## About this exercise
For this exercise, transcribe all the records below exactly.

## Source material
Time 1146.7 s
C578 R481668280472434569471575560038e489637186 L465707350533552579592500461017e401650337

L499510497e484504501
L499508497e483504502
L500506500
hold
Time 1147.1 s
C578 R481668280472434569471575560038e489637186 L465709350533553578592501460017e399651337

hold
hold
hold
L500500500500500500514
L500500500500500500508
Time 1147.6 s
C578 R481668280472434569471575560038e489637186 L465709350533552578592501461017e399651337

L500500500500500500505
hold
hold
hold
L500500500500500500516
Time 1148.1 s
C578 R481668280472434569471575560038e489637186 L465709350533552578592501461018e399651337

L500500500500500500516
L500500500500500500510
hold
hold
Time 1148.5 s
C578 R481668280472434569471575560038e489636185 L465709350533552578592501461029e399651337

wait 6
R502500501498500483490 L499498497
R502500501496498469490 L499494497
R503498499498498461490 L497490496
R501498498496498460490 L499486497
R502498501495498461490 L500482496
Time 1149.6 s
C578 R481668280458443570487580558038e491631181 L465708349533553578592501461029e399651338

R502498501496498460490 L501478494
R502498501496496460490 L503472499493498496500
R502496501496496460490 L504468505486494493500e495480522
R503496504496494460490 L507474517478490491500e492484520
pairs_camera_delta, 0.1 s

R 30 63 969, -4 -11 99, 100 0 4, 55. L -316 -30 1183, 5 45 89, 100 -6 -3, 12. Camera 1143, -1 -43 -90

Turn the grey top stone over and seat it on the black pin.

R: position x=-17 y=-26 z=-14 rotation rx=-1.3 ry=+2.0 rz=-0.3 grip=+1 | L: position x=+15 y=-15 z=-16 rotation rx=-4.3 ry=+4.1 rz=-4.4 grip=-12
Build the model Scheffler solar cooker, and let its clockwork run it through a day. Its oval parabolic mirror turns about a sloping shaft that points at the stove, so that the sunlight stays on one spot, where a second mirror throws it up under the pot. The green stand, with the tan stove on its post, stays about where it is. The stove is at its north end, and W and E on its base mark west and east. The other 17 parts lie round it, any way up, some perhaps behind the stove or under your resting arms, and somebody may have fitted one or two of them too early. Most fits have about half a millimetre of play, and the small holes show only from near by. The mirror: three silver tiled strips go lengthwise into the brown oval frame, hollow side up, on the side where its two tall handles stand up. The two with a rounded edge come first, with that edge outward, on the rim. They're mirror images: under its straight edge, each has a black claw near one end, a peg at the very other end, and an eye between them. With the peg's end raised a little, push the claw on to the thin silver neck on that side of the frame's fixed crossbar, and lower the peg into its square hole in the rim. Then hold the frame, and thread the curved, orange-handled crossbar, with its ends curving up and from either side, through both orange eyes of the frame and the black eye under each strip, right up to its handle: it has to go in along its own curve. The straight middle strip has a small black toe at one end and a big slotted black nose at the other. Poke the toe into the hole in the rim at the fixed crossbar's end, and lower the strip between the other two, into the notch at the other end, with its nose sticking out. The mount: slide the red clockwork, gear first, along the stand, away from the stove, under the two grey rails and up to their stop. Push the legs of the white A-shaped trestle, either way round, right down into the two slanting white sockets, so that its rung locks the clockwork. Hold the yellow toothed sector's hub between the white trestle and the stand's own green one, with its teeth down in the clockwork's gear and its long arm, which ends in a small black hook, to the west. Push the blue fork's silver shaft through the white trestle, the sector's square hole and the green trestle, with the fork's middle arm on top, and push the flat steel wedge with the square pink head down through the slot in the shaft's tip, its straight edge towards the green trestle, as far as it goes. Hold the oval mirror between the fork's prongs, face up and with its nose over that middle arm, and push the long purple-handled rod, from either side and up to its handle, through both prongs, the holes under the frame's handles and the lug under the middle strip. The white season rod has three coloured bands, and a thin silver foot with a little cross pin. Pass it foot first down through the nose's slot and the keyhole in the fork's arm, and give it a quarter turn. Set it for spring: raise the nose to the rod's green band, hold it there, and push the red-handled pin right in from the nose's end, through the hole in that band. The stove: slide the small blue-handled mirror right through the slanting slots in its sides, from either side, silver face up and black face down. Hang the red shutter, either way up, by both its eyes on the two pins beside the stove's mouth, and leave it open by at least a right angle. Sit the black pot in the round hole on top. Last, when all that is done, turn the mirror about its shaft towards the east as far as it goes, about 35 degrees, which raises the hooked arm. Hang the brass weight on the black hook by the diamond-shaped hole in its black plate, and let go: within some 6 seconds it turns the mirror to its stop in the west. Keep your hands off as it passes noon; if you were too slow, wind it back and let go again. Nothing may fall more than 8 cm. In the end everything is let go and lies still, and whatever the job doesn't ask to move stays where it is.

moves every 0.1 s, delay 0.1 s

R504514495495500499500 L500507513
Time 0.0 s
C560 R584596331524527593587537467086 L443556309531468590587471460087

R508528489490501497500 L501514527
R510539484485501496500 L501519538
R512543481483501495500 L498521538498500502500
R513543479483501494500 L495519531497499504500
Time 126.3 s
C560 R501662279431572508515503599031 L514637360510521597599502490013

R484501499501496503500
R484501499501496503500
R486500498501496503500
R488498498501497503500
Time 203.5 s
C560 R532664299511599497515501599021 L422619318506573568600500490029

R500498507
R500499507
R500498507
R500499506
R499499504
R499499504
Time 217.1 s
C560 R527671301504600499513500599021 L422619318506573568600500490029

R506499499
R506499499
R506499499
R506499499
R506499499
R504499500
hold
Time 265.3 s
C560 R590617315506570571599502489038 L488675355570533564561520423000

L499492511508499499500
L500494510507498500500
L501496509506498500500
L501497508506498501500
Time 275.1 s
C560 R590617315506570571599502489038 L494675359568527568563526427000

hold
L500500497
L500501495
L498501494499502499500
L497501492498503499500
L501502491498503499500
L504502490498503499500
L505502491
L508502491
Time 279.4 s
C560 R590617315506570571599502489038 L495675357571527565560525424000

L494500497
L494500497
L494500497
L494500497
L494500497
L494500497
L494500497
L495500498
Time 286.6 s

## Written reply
Time 1146.7 s
C578 R481668280472434569471575560038e489637186 L465707350533552579592500461017e401650337

L499510497e484504501
L499508497e483504502
L500506500
hold
Time 1147.1 s
C578 R481668280472434569471575560038e489637186 L465709350533553578592501460017e399651337

hold
hold
hold
L500500500500500500514
L500500500500500500508
Time 1147.6 s
C578 R481668280472434569471575560038e489637186 L465709350533552578592501461017e399651337

L500500500500500500505
hold
hold
hold
L500500500500500500516
Time 1148.1 s
C578 R481668280472434569471575560038e489637186 L465709350533552578592501461018e399651337

L500500500500500500516
L500500500500500500510
hold
hold
Time 1148.5 s
C578 R481668280472434569471575560038e489636185 L465709350533552578592501461029e399651337

wait 6
R502500501498500483490 L499498497
R502500501496498469490 L499494497
R503498499498498461490 L497490496
R501498498496498460490 L499486497
R502498501495498461490 L500482496
Time 1149.6 s
C578 R481668280458443570487580558038e491631181 L465708349533553578592501461029e399651338

R502498501496498460490 L501478494
R502498501496496460490 L503472499493498496500
R502496501496496460490 L504468505486494493500e495480522
R503496504496494460490 L507474517478490491500e492484520
pairs_camera_delta, 0.1 s

R 30 63 969, -4 -11 99, 100 0 4, 55. L -316 -30 1183, 5 45 89, 100 -6 -3, 12. Camera 1143, -1 -43 -90

Turn the grey top stone over and seat it on the black pin.

R: position x=-17 y=-26 z=-14 rotation rx=-1.3 ry=+2.0 rz=-0.3 grip=+1 | L: position x=+15 y=-15 z=-16 rotation rx=-4.3 ry=+4.1 rz=-4.4 grip=-12
Build the model Scheffler solar cooker, and let its clockwork run it through a day. Its oval parabolic mirror turns about a sloping shaft that points at the stove, so that the sunlight stays on one spot, where a second mirror throws it up under the pot. The green stand, with the tan stove on its post, stays about where it is. The stove is at its north end, and W and E on its base mark west and east. The other 17 parts lie round it, any way up, some perhaps behind the stove or under your resting arms, and somebody may have fitted one or two of them too early. Most fits have about half a millimetre of play, and the small holes show only from near by. The mirror: three silver tiled strips go lengthwise into the brown oval frame, hollow side up, on the side where its two tall handles stand up. The two with a rounded edge come first, with that edge outward, on the rim. They're mirror images: under its straight edge, each has a black claw near one end, a peg at the very other end, and an eye between them. With the peg's end raised a little, push the claw on to the thin silver neck on that side of the frame's fixed crossbar, and lower the peg into its square hole in the rim. Then hold the frame, and thread the curved, orange-handled crossbar, with its ends curving up and from either side, through both orange eyes of the frame and the black eye under each strip, right up to its handle: it has to go in along its own curve. The straight middle strip has a small black toe at one end and a big slotted black nose at the other. Poke the toe into the hole in the rim at the fixed crossbar's end, and lower the strip between the other two, into the notch at the other end, with its nose sticking out. The mount: slide the red clockwork, gear first, along the stand, away from the stove, under the two grey rails and up to their stop. Push the legs of the white A-shaped trestle, either way round, right down into the two slanting white sockets, so that its rung locks the clockwork. Hold the yellow toothed sector's hub between the white trestle and the stand's own green one, with its teeth down in the clockwork's gear and its long arm, which ends in a small black hook, to the west. Push the blue fork's silver shaft through the white trestle, the sector's square hole and the green trestle, with the fork's middle arm on top, and push the flat steel wedge with the square pink head down through the slot in the shaft's tip, its straight edge towards the green trestle, as far as it goes. Hold the oval mirror between the fork's prongs, face up and with its nose over that middle arm, and push the long purple-handled rod, from either side and up to its handle, through both prongs, the holes under the frame's handles and the lug under the middle strip. The white season rod has three coloured bands, and a thin silver foot with a little cross pin. Pass it foot first down through the nose's slot and the keyhole in the fork's arm, and give it a quarter turn. Set it for spring: raise the nose to the rod's green band, hold it there, and push the red-handled pin right in from the nose's end, through the hole in that band. The stove: slide the small blue-handled mirror right through the slanting slots in its sides, from either side, silver face up and black face down. Hang the red shutter, either way up, by both its eyes on the two pins beside the stove's mouth, and leave it open by at least a right angle. Sit the black pot in the round hole on top. Last, when all that is done, turn the mirror about its shaft towards the east as far as it goes, about 35 degrees, which raises the hooked arm. Hang the brass weight on the black hook by the diamond-shaped hole in its black plate, and let go: within some 6 seconds it turns the mirror to its stop in the west. Keep your hands off as it passes noon; if you were too slow, wind it back and let go again. Nothing may fall more than 8 cm. In the end everything is let go and lies still, and whatever the job doesn't ask to move stays where it is.

moves every 0.1 s, delay 0.1 s

R504514495495500499500 L500507513
Time 0.0 s
C560 R584596331524527593587537467086 L443556309531468590587471460087

R508528489490501497500 L501514527
R510539484485501496500 L501519538
R512543481483501495500 L498521538498500502500
R513543479483501494500 L495519531497499504500
Time 126.3 s
C560 R501662279431572508515503599031 L514637360510521597599502490013

R484501499501496503500
R484501499501496503500
R486500498501496503500
R488498498501497503500
Time 203.5 s
C560 R532664299511599497515501599021 L422619318506573568600500490029

R500498507
R500499507
R500498507
R500499506
R499499504
R499499504
Time 217.1 s
C560 R527671301504600499513500599021 L422619318506573568600500490029

R506499499
R506499499
R506499499
R506499499
R506499499
R504499500
hold
Time 265.3 s
C560 R590617315506570571599502489038 L488675355570533564561520423000

L499492511508499499500
L500494510507498500500
L501496509506498500500
L501497508506498501500
Time 275.1 s
C560 R590617315506570571599502489038 L494675359568527568563526427000

hold
L500500497
L500501495
L498501494499502499500
L497501492498503499500
L501502491498503499500
L504502490498503499500
L505502491
L508502491
Time 279.4 s
C560 R590617315506570571599502489038 L495675357571527565560525424000

L494500497
L494500497
L494500497
L494500497
L494500497
L494500497
L494500497
L495500498
Time 286.6 s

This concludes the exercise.